Public shareholders should wield their power

By Guest Contributor
March 31, 2011

David H. Webber, courtesy BU Photo Services - David H. Webber is a Boston University School of Law professor. The opinions expressed here are his own -

Like a well-armed, well-trained army standing idly by while the citizens it is supposed to protect get crushed, public pension funds have done little to protect public employees from the well-financed corporate attack on their rights.  It’s time they join the fight.

Public pension funds invest the retirement savings of public workers, with total assets of around $2.7 trillion.  One out of 10 U.S. corporate securities is owned by public pension funds — in other words, owned by public employees.  Skillful use of this shareholder power could swiftly and decisively push back the power of corporate lobbies and help fend off attacks on workers.

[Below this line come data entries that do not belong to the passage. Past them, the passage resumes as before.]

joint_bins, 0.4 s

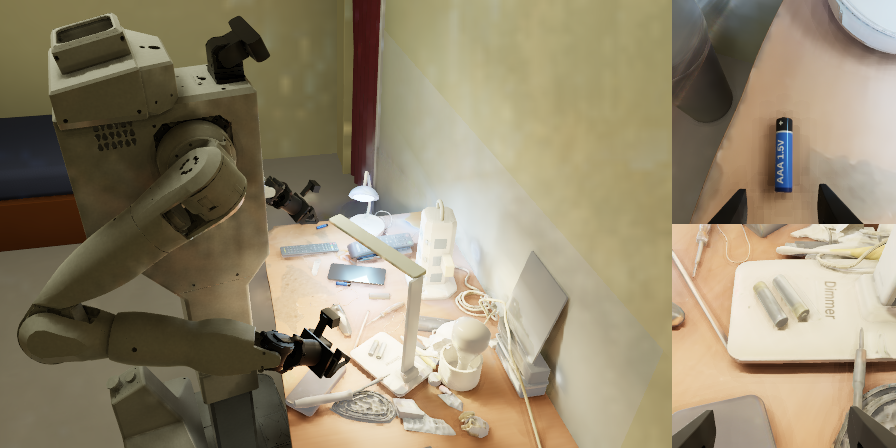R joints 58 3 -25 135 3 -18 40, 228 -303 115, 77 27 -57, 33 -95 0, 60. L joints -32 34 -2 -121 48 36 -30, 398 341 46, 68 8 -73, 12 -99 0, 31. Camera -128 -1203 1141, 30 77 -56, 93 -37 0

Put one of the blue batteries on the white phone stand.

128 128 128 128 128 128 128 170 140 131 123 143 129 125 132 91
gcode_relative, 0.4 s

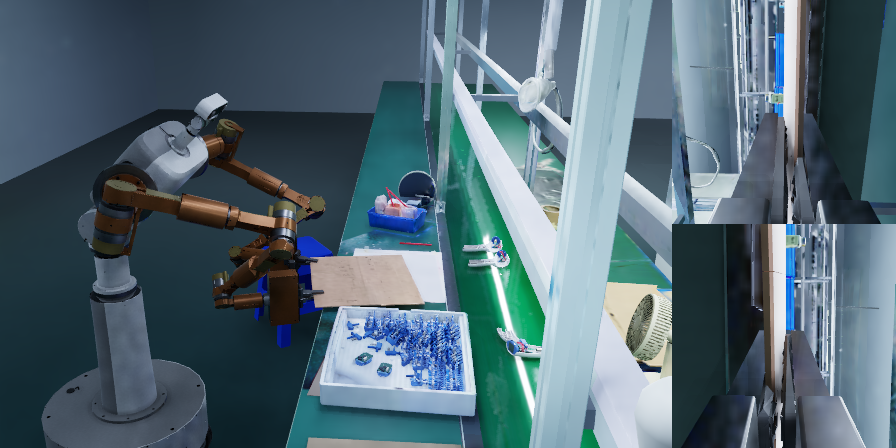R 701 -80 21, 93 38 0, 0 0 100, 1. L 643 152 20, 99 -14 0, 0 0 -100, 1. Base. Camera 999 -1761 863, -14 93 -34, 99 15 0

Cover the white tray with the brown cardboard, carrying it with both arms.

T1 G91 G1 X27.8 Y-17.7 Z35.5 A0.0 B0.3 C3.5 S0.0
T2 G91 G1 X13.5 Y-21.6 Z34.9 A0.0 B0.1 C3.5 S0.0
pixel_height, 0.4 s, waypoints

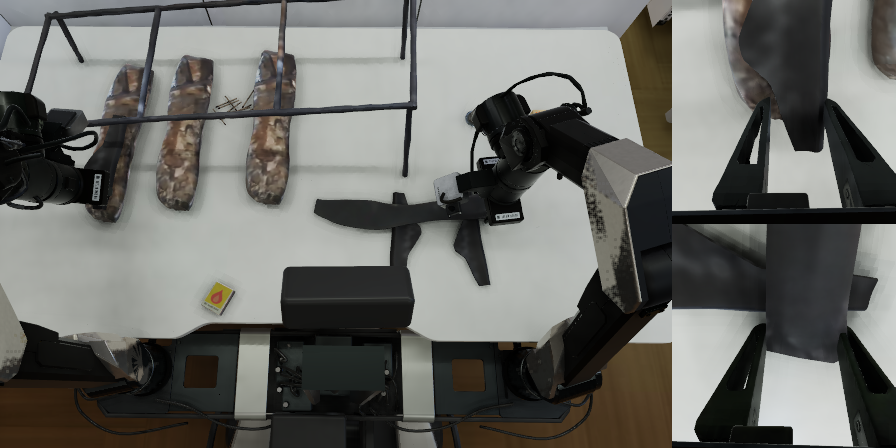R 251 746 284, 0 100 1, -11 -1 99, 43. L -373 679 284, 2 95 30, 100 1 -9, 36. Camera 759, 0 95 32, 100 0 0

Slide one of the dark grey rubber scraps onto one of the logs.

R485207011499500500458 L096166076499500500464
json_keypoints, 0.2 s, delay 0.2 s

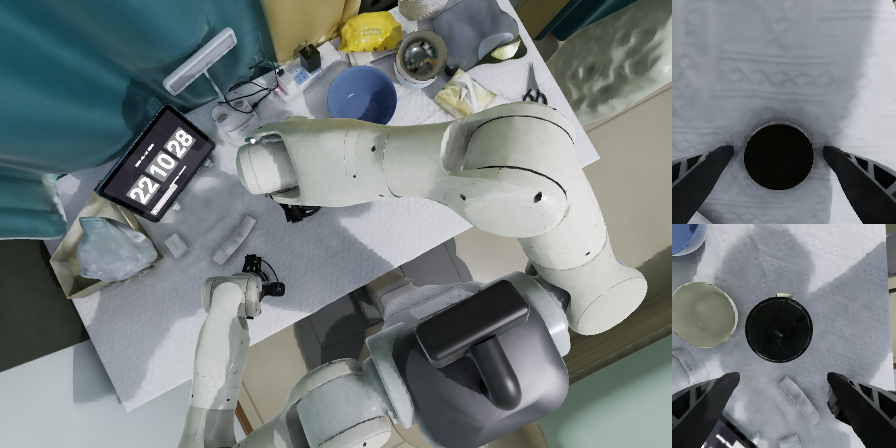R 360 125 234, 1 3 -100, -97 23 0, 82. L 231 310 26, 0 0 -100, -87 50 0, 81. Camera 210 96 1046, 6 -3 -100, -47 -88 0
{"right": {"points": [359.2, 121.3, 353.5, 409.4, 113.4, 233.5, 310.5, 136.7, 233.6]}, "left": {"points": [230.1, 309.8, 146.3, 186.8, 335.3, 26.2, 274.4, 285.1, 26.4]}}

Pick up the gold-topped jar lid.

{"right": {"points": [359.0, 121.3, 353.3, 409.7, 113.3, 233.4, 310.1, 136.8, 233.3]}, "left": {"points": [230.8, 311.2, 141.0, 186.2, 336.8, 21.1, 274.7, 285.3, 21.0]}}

Consider an example.  Last year, a senior adviser of Blackstone Group, one of the world’s largest financial advisers with $111 billion in assets, publicly touted the standard line about how public employees are purportedly overcompensated.  But last month, the company released an extraordinary public statement:  “Blackstone’s view on public employee pensions is clear and unambiguous … We oppose scapegoating public employees by blaming them for the structural budget deficits that cities and states face.”

What prompted this paean to public workers from one of Wall Street’s most elite institutions?   Answer: 37% of Blackstone’s assets belong to state and local public pension funds.  Unhappy with what it perceived to be Blackstone’s wavering commitment to these workers, New York City’s public-pension fund recently cancelled a meeting with the company.  The Blackstone flip-flop took place right afterwards.

Blackstone is not alone in its constant pursuit of public-employee money to invest.  Wall Street and the corporate elite participate in a nearly constant effort to attract labor’s massive capital, with money managers hoping to profit from management fees and corporations hoping to boost share price and broaden their investment base.  Public pension assets constitute an untapped source of public employee power.  Here are examples of how they can start using it.

It is widely understood that corporate interests have helped fund, through campaign contributions or through donations to lobbies and other organizations, entities that support attacks on the jobs and retirement security of public employees.

Public pension funds should contact the management of these companies to oppose the use of their shareholder dollars against the interests of public employees.  In a Wall Street and corporate world in which competition for state and local pension fund money is fierce, even the mere expression of displeasure without any further concrete action could obtain surprisingly effective results.

Public employees should also demand that their pension funds undertake an immediate review of the funds’ current investment portfolio.  The review should specifically determine if the funds invest with entities that threaten the employment or retirement security of public employees.

In the aftermath of Citizens United, in which the Supreme Court opened the door to direct corporate funding of elections, such internal reviews are imperative to make sure that public employee money is not being spent by corporations to attack public employees.

Second, for any bank or corporation or investment manager that is unwilling to stop using public pension moneys to attack public employees, fund board members and investment staff should begin assessing the viability of investment alternatives.  The funds should identify investments of equal risk profile and profit potential, and consider shifting their investments, if possible, to entities that do not fund attacks on public-employee rights.  They should establish policies to guide such decisions in accordance with the fund’s fiduciary duties to its participants.

Imagine the impact these steps could have if taken by public pension funds across the country who manage trillions of dollars in assets.  By insisting that public employees’ own retirement savings not be used against them, these funds could make sure that their shareholder dollars are not being abused for political purposes, but are being invested towards companies that are focused on pursuing profits and increasing shareholder value.

Public employees have been unfairly attacked by well-funded antagonists.  It’s time they start putting their own money to work in the fight for their rights.